Question

For what value of k does the system of equations

kx + 2y = 5, 3x – 4y = 10

have (i) a unique solution, (ii) no solution?

Answer 1

The given system of equations:

kx + 2y = 5

⇒ kx + 2y – 5 = 0   ...(i)

3x – 4y = 10

⇒ 3x – 4y – 10 = 0   ...(ii)

These equations are of the forms:

a₁x + b₁y + c₁ = 0 and a₂x + b₂y + c₂ = 0

where, a₁ = k, b₁ = 2, c₁ = –5 and a₂ = 3, b₂ = –4, c₂ = –10

(i) For a unique solution, we must have:

∴ `(a_1)/(a_2) ≠ (b_1)/(b_2)` i.e., `k/3 ≠ 2/(-4) ⇒ k ≠ (-3)/2`

Thus for all real values of k other than `(-3)/2`, the given system of equations will have a unique solution.

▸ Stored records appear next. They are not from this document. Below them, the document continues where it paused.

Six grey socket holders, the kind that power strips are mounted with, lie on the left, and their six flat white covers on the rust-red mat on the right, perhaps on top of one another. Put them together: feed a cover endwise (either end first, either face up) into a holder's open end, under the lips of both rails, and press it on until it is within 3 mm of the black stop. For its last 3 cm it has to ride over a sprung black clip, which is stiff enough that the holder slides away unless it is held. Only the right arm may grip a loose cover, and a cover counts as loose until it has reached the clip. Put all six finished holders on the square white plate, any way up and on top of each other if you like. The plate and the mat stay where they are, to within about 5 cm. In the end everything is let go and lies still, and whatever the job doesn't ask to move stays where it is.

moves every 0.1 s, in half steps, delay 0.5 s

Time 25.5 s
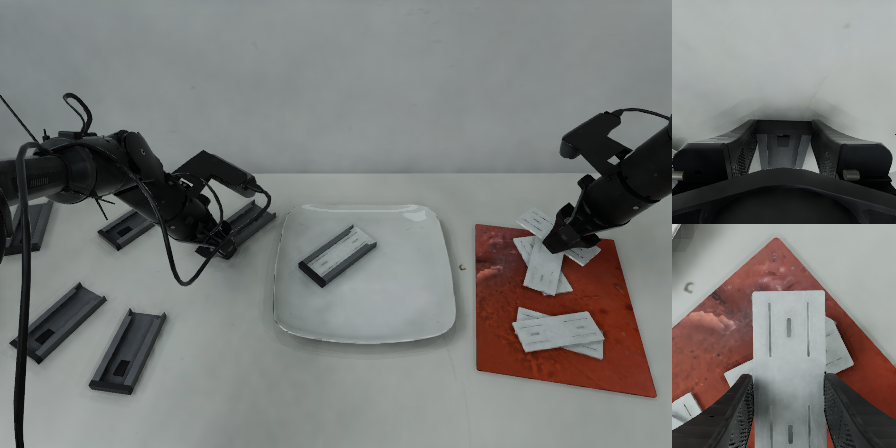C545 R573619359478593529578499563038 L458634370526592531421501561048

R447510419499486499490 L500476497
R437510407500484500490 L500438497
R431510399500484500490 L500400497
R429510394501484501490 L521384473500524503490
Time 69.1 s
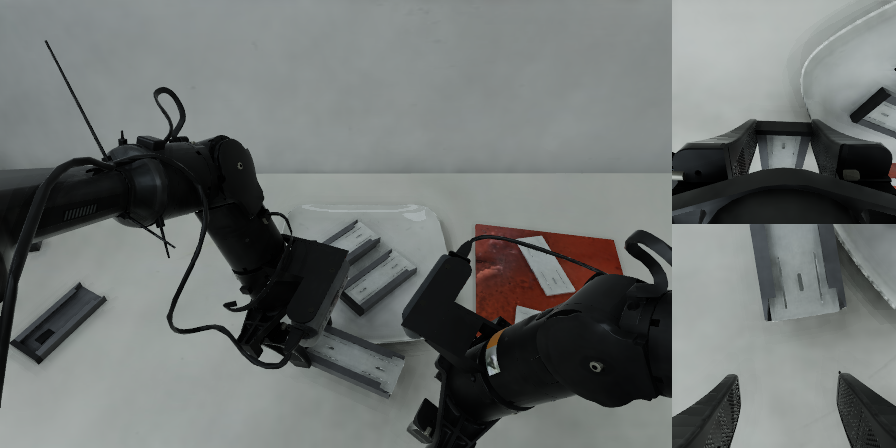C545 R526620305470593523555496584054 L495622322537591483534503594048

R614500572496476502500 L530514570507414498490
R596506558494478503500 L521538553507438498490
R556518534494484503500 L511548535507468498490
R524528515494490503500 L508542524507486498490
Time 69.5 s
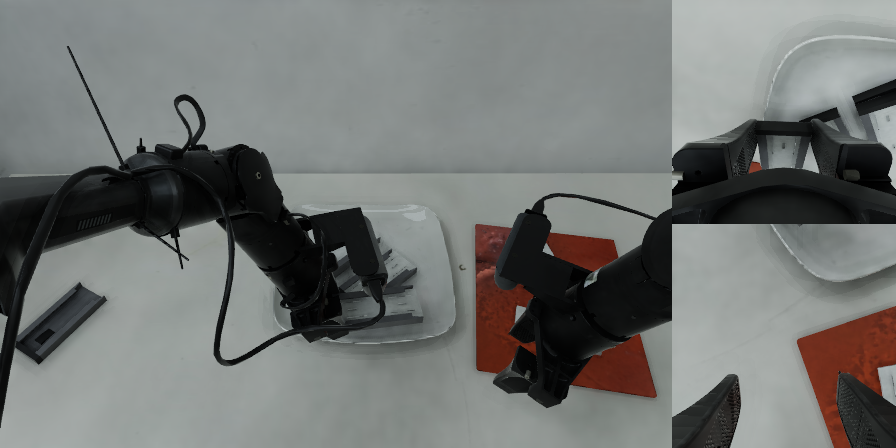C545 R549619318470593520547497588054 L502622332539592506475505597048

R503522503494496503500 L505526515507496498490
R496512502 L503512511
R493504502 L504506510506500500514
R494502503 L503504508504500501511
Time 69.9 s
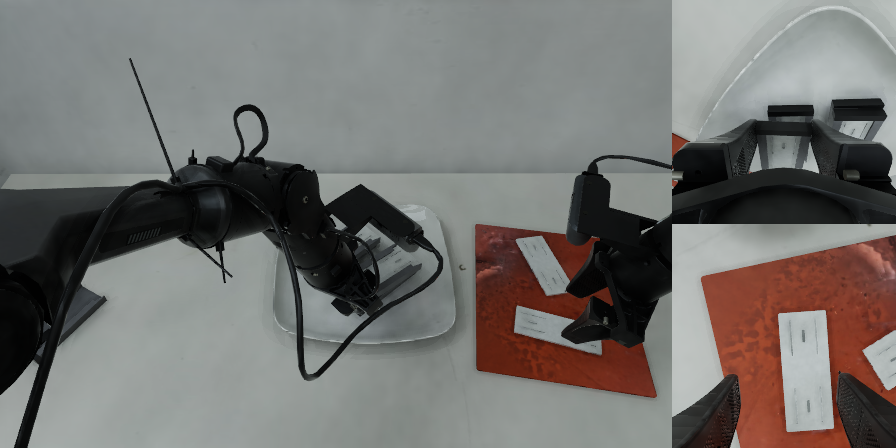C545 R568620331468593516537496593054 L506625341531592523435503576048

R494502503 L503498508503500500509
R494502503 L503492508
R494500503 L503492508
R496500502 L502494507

(ii) For the given system of equations to have no solutions, we must have:

`(a_1)/(a_2) = (b_1)/(b_2) ≠ (c_1)/(c_2)`

⇒ `k/3 = 2/(-4) ≠ (-5)/(-10)`

⇒ `k/3 = 2/(-4)` and `k/3 ≠ 1/2`

⇒ `k = (-3)/2, k ≠ 3/2`

Hence, the required value of k is `(-3)/2`.